Rethinking Clothes Changing Person ReID: Conflicts, Synthesis, and Optimization

TL;DR

This work tackles CC-ReID by revealing intrinsic conflicts between clothing-invariant identity cues and clothing-dependent features, and by proposing a two-pronged solution: high-fidelity clothes-varying data synthesis via Clothes-Changing Diffusion (CC-Diffusion) and a multi-objective optimization (MOO) framework to balance competing objectives. The CC-Diffusion model generates controllable, identity-consistent clothes-varying images to augment CC data, while the CC-ReID learning is reformulated into three objectives: $\mathcal{L}_{id}$, $\mathcal{L}_{sc}$, and $\mathcal{L}_{cc}$, optimized through gradient-based Pareto methods and guided by human preference vectors to achieve desired trade-offs. Key contributions include exposing the objective conflict in CC-ReID, introducing high-quality synthetic data, and delivering a model-agnostic MOO solution that yields Pareto-optimal and practically balanced performance under both CC and standard ReID protocols. The approach demonstrates significant CC improvements with controlled SC performance across PRCC and CCVID datasets, highlighting the practical impact of combining data synthesis with principled multi-objective optimization in CC-ReID.

Abstract

Clothes-changing person re-identification (CC-ReID) aims to retrieve images of the same person wearing different outfits. Mainstream researches focus on designing advanced model structures and strategies to capture identity information independent of clothing. However, the same-clothes discrimination as the standard ReID learning objective in CC-ReID is persistently ignored in previous researches. In this study, we dive into the relationship between standard and clothes-changing~(CC) learning objectives, and bring the inner conflicts between these two objectives to the fore. We try to magnify the proportion of CC training pairs by supplementing high-fidelity clothes-varying synthesis, produced by our proposed Clothes-Changing Diffusion model.

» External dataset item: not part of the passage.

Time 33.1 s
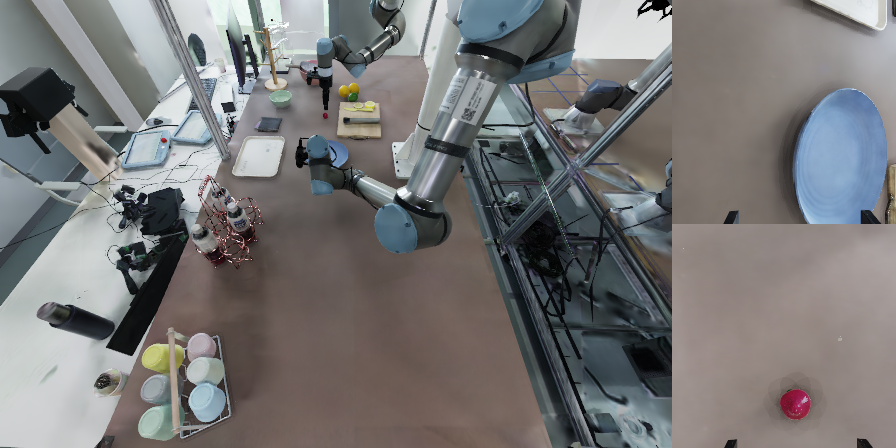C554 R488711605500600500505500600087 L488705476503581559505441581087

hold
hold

By incorporating the synthetic images into CC-ReID model training, we observe a significant improvement under CC protocol. However, such improvement sacrifices the performance under the standard protocol, caused by the inner conflict between standard and CC. For conflict mitigation, we decouple these objectives and re-formulate CC-ReID learning as a multi-objective optimization (MOO) problem. By effectively regularizing the gradient curvature across multiple objectives and introducing preference restrictions, our MOO solution surpasses the single-task training paradigm. Our framework is model-agnostic, and demonstrates superior performance under both CC and standard ReID protocols.

Figures (4)

• Figure 1: The overview of our framework and the pipeline of generating synthesis with Clothes-Changing Diffusion model. The learning process of standard and CC pairs are decomposed to jointly optimize for pareto-optimal solutions.
• Figure 2: Synthetic results on PRCC, every 4 persons is grouped together. The first row contains original images $I$, the second row refers to clothes images $I'$. The other rows represent clothes-varying synthesis $I_{CC}$ by swapping clothing in the group.
• Figure 3: Illustration of optimization with preference. (a): The whole objective space is divided by a set of planes. (b): The shift of pareto front caused by directly weighting objectives in formulation \ref{['eq:opt_goal']}. Our method would restrict solution to a chosen sub-space.
• Figure 4: Comparison between linear scalarization and gradient-based optimization with preference. Rhombus points denote results of linear scalarization with a fixed weights for ($\mathcal{L}_{sc}, \mathcal{L}_{cc}$). Circular points refer to GBO methods with a selected preference representing the angle in the plane $\mathcal{L}_{sc}, \mathcal{L}_{cc}$ (i.e. GBO $45^\circ$ means the vector is ($\frac{\sqrt{2}}{2}, \frac{\sqrt{2}}{2}$)).